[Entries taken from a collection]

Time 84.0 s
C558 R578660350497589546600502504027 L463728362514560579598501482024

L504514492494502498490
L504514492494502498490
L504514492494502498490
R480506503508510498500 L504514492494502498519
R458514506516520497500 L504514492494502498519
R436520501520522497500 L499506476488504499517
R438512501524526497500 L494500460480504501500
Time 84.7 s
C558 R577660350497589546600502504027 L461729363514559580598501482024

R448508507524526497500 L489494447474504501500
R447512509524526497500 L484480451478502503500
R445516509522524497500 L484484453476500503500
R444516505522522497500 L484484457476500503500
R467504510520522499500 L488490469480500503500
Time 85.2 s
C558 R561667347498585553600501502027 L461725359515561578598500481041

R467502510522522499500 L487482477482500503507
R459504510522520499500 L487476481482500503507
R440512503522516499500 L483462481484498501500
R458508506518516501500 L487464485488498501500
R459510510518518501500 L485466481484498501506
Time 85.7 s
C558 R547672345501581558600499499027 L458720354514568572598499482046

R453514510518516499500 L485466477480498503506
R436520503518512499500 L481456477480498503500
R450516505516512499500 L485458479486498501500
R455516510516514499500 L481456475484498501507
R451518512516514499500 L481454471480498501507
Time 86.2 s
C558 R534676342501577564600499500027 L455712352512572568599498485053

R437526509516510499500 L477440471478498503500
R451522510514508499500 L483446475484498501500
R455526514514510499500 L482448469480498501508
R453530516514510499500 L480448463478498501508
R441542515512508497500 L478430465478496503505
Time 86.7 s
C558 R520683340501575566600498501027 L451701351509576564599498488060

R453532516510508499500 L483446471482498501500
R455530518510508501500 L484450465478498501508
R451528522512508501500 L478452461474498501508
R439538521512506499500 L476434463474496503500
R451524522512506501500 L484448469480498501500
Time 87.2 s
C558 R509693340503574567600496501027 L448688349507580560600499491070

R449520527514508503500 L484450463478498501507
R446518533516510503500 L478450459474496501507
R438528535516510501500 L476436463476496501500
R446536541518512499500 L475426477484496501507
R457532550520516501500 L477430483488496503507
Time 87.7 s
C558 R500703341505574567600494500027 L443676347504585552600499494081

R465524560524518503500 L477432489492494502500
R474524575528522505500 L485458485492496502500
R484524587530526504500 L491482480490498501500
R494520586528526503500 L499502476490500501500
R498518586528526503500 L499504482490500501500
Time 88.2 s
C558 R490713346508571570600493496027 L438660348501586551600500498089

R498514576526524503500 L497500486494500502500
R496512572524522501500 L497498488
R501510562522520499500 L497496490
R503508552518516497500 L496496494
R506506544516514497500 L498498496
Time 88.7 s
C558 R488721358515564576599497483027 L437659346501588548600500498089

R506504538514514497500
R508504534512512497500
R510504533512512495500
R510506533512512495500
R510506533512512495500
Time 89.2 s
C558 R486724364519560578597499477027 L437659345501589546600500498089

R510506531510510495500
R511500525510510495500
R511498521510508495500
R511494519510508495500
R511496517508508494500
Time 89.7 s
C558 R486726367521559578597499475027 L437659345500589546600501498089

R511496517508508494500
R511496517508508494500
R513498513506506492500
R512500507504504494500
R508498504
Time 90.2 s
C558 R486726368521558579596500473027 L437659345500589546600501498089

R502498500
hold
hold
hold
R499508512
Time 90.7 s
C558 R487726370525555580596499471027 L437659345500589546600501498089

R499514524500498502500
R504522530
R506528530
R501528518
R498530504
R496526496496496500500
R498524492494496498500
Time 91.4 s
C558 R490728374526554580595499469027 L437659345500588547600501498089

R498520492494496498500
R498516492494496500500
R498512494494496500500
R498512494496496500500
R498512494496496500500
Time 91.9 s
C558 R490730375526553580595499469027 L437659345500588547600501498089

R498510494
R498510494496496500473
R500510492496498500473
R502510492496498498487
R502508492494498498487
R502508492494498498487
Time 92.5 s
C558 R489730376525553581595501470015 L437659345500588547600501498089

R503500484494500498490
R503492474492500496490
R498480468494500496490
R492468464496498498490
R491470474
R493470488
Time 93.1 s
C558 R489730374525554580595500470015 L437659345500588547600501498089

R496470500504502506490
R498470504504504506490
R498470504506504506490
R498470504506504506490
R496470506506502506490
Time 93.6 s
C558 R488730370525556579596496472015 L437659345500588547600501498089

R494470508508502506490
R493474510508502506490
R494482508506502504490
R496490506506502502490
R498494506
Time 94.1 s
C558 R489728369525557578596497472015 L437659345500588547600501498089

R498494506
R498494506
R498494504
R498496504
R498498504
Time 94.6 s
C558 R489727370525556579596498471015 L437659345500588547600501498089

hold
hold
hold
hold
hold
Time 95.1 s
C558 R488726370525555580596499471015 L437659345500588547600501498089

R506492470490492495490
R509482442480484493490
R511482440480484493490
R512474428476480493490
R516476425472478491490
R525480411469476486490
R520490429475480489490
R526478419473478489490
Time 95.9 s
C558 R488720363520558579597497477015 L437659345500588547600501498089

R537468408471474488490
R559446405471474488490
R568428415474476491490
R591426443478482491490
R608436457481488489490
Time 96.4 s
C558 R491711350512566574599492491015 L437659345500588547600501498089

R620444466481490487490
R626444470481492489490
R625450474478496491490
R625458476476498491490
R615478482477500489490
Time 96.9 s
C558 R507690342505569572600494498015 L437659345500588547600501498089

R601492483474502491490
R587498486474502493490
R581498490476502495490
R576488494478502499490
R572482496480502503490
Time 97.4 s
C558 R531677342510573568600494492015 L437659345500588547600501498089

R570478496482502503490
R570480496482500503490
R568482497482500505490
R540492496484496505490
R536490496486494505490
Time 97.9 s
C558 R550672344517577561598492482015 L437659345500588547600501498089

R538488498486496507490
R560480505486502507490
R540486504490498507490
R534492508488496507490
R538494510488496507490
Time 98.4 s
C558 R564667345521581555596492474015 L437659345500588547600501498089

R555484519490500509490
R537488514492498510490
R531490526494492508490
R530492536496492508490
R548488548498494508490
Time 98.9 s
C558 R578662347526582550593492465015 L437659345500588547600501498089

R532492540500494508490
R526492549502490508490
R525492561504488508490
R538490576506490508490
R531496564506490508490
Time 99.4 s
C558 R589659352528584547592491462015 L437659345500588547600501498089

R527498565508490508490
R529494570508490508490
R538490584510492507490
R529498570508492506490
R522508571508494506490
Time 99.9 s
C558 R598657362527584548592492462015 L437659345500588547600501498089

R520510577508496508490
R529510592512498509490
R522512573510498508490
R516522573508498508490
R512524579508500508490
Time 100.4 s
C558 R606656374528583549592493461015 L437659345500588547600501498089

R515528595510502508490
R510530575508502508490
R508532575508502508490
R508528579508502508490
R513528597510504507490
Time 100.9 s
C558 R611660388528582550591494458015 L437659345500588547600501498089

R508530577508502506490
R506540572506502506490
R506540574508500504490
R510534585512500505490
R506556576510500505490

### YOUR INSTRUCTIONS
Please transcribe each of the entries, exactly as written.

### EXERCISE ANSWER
Time 84.0 s
C558 R578660350497589546600502504027 L463728362514560579598501482024

L504514492494502498490
L504514492494502498490
L504514492494502498490
R480506503508510498500 L504514492494502498519
R458514506516520497500 L504514492494502498519
R436520501520522497500 L499506476488504499517
R438512501524526497500 L494500460480504501500
Time 84.7 s
C558 R577660350497589546600502504027 L461729363514559580598501482024

R448508507524526497500 L489494447474504501500
R447512509524526497500 L484480451478502503500
R445516509522524497500 L484484453476500503500
R444516505522522497500 L484484457476500503500
R467504510520522499500 L488490469480500503500
Time 85.2 s
C558 R561667347498585553600501502027 L461725359515561578598500481041

R467502510522522499500 L487482477482500503507
R459504510522520499500 L487476481482500503507
R440512503522516499500 L483462481484498501500
R458508506518516501500 L487464485488498501500
R459510510518518501500 L485466481484498501506
Time 85.7 s
C558 R547672345501581558600499499027 L458720354514568572598499482046

R453514510518516499500 L485466477480498503506
R436520503518512499500 L481456477480498503500
R450516505516512499500 L485458479486498501500
R455516510516514499500 L481456475484498501507
R451518512516514499500 L481454471480498501507
Time 86.2 s
C558 R534676342501577564600499500027 L455712352512572568599498485053

R437526509516510499500 L477440471478498503500
R451522510514508499500 L483446475484498501500
R455526514514510499500 L482448469480498501508
R453530516514510499500 L480448463478498501508
R441542515512508497500 L478430465478496503505
Time 86.7 s
C558 R520683340501575566600498501027 L451701351509576564599498488060

R453532516510508499500 L483446471482498501500
R455530518510508501500 L484450465478498501508
R451528522512508501500 L478452461474498501508
R439538521512506499500 L476434463474496503500
R451524522512506501500 L484448469480498501500
Time 87.2 s
C558 R509693340503574567600496501027 L448688349507580560600499491070

R449520527514508503500 L484450463478498501507
R446518533516510503500 L478450459474496501507
R438528535516510501500 L476436463476496501500
R446536541518512499500 L475426477484496501507
R457532550520516501500 L477430483488496503507
Time 87.7 s
C558 R500703341505574567600494500027 L443676347504585552600499494081

R465524560524518503500 L477432489492494502500
R474524575528522505500 L485458485492496502500
R484524587530526504500 L491482480490498501500
R494520586528526503500 L499502476490500501500
R498518586528526503500 L499504482490500501500
Time 88.2 s
C558 R490713346508571570600493496027 L438660348501586551600500498089

R498514576526524503500 L497500486494500502500
R496512572524522501500 L497498488
R501510562522520499500 L497496490
R503508552518516497500 L496496494
R506506544516514497500 L498498496
Time 88.7 s
C558 R488721358515564576599497483027 L437659346501588548600500498089

R506504538514514497500
R508504534512512497500
R510504533512512495500
R510506533512512495500
R510506533512512495500
Time 89.2 s
C558 R486724364519560578597499477027 L437659345501589546600500498089

R510506531510510495500
R511500525510510495500
R511498521510508495500
R511494519510508495500
R511496517508508494500
Time 89.7 s
C558 R486726367521559578597499475027 L437659345500589546600501498089

R511496517508508494500
R511496517508508494500
R513498513506506492500
R512500507504504494500
R508498504
Time 90.2 s
C558 R486726368521558579596500473027 L437659345500589546600501498089

R502498500
hold
hold
hold
R499508512
Time 90.7 s
C558 R487726370525555580596499471027 L437659345500589546600501498089

R499514524500498502500
R504522530
R506528530
R501528518
R498530504
R496526496496496500500
R498524492494496498500
Time 91.4 s
C558 R490728374526554580595499469027 L437659345500588547600501498089

R498520492494496498500
R498516492494496500500
R498512494494496500500
R498512494496496500500
R498512494496496500500
Time 91.9 s
C558 R490730375526553580595499469027 L437659345500588547600501498089

R498510494
R498510494496496500473
R500510492496498500473
R502510492496498498487
R502508492494498498487
R502508492494498498487
Time 92.5 s
C558 R489730376525553581595501470015 L437659345500588547600501498089

R503500484494500498490
R503492474492500496490
R498480468494500496490
R492468464496498498490
R491470474
R493470488
Time 93.1 s
C558 R489730374525554580595500470015 L437659345500588547600501498089

R496470500504502506490
R498470504504504506490
R498470504506504506490
R498470504506504506490
R496470506506502506490
Time 93.6 s
C558 R488730370525556579596496472015 L437659345500588547600501498089

R494470508508502506490
R493474510508502506490
R494482508506502504490
R496490506506502502490
R498494506
Time 94.1 s
C558 R489728369525557578596497472015 L437659345500588547600501498089

R498494506
R498494506
R498494504
R498496504
R498498504
Time 94.6 s
C558 R489727370525556579596498471015 L437659345500588547600501498089

hold
hold
hold
hold
hold
Time 95.1 s
C558 R488726370525555580596499471015 L437659345500588547600501498089

R506492470490492495490
R509482442480484493490
R511482440480484493490
R512474428476480493490
R516476425472478491490
R525480411469476486490
R520490429475480489490
R526478419473478489490
Time 95.9 s
C558 R488720363520558579597497477015 L437659345500588547600501498089

R537468408471474488490
R559446405471474488490
R568428415474476491490
R591426443478482491490
R608436457481488489490
Time 96.4 s
C558 R491711350512566574599492491015 L437659345500588547600501498089

R620444466481490487490
R626444470481492489490
R625450474478496491490
R625458476476498491490
R615478482477500489490
Time 96.9 s
C558 R507690342505569572600494498015 L437659345500588547600501498089

R601492483474502491490
R587498486474502493490
R581498490476502495490
R576488494478502499490
R572482496480502503490
Time 97.4 s
C558 R531677342510573568600494492015 L437659345500588547600501498089

R570478496482502503490
R570480496482500503490
R568482497482500505490
R540492496484496505490
R536490496486494505490
Time 97.9 s
C558 R550672344517577561598492482015 L437659345500588547600501498089

R538488498486496507490
R560480505486502507490
R540486504490498507490
R534492508488496507490
R538494510488496507490
Time 98.4 s
C558 R564667345521581555596492474015 L437659345500588547600501498089

R555484519490500509490
R537488514492498510490
R531490526494492508490
R530492536496492508490
R548488548498494508490
Time 98.9 s
C558 R578662347526582550593492465015 L437659345500588547600501498089

R532492540500494508490
R526492549502490508490
R525492561504488508490
R538490576506490508490
R531496564506490508490
Time 99.4 s
C558 R589659352528584547592491462015 L437659345500588547600501498089

R527498565508490508490
R529494570508490508490
R538490584510492507490
R529498570508492506490
R522508571508494506490
Time 99.9 s
C558 R598657362527584548592492462015 L437659345500588547600501498089

R520510577508496508490
R529510592512498509490
R522512573510498508490
R516522573508498508490
R512524579508500508490
Time 100.4 s
C558 R606656374528583549592493461015 L437659345500588547600501498089

R515528595510502508490
R510530575508502508490
R508532575508502508490
R508528579508502508490
R513528597510504507490
Time 100.9 s
C558 R611660388528582550591494458015 L437659345500588547600501498089

R508530577508502506490
R506540572506502506490
R506540574508500504490
R510534585512500505490
R506556576510500505490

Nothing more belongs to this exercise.